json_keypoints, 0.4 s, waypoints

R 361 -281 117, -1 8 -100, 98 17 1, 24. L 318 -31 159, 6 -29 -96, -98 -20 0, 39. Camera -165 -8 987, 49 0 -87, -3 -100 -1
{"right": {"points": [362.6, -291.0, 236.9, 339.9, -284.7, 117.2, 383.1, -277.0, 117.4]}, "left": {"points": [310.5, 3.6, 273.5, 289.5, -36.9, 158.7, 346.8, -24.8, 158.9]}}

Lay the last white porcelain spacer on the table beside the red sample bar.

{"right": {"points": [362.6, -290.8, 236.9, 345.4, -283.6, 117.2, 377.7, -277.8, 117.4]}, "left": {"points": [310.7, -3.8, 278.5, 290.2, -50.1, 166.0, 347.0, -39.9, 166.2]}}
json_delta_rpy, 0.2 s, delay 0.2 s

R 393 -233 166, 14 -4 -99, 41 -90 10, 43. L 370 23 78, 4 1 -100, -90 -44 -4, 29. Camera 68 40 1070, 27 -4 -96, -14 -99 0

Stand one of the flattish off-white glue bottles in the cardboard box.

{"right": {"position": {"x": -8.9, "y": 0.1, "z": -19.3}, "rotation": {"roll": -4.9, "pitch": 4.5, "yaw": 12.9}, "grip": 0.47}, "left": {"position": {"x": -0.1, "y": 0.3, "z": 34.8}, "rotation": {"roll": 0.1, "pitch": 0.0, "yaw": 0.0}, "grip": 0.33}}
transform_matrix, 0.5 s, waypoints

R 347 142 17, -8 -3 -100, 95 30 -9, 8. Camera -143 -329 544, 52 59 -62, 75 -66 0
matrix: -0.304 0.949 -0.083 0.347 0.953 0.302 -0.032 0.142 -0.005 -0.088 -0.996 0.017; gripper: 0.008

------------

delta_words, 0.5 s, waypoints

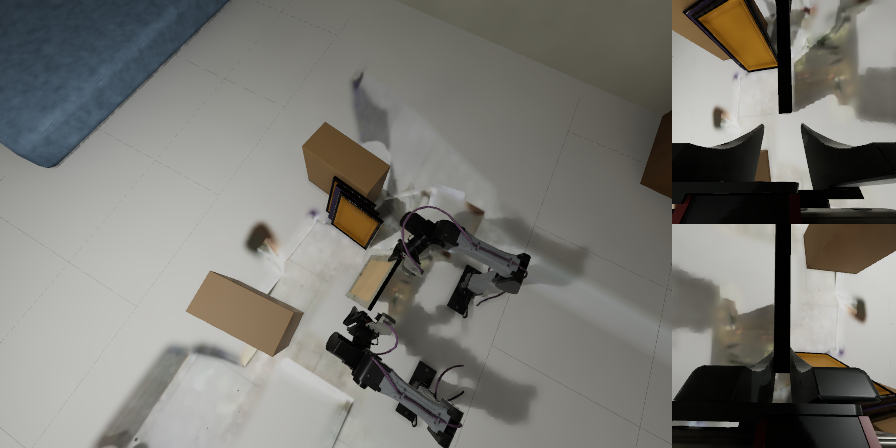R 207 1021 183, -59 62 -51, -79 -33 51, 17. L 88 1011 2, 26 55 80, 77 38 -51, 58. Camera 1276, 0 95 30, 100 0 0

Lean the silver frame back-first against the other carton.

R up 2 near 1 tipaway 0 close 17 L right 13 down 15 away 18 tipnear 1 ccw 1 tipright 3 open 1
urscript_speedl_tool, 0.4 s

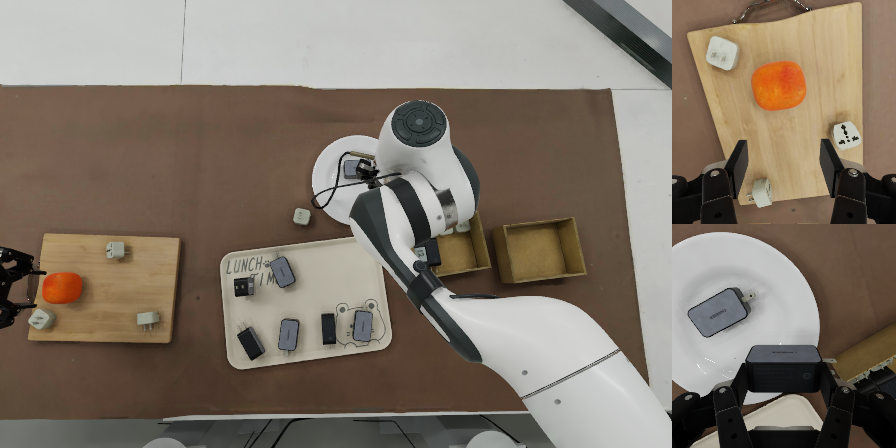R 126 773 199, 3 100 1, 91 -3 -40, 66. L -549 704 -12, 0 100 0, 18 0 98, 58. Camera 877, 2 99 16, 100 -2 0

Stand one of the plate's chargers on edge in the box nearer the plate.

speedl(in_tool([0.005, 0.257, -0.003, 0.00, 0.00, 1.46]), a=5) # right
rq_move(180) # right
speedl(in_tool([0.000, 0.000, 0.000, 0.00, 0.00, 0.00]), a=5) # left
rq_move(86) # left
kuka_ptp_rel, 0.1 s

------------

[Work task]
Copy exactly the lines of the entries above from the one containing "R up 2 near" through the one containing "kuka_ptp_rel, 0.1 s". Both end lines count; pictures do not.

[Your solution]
R up 2 near 1 tipaway 0 close 17 L right 13 down 15 away 18 tipnear 1 ccw 1 tipright 3 open 1
urscript_speedl_tool, 0.4 s

R 126 773 199, 3 100 1, 91 -3 -40, 66. L -549 704 -12, 0 100 0, 18 0 98, 58. Camera 877, 2 99 16, 100 -2 0

Stand one of the plate's chargers on edge in the box nearer the plate.

speedl(in_tool([0.005, 0.257, -0.003, 0.00, 0.00, 1.46]), a=5) # right
rq_move(180) # right
speedl(in_tool([0.000, 0.000, 0.000, 0.00, 0.00, 0.00]), a=5) # left
rq_move(86) # left
kuka_ptp_rel, 0.1 s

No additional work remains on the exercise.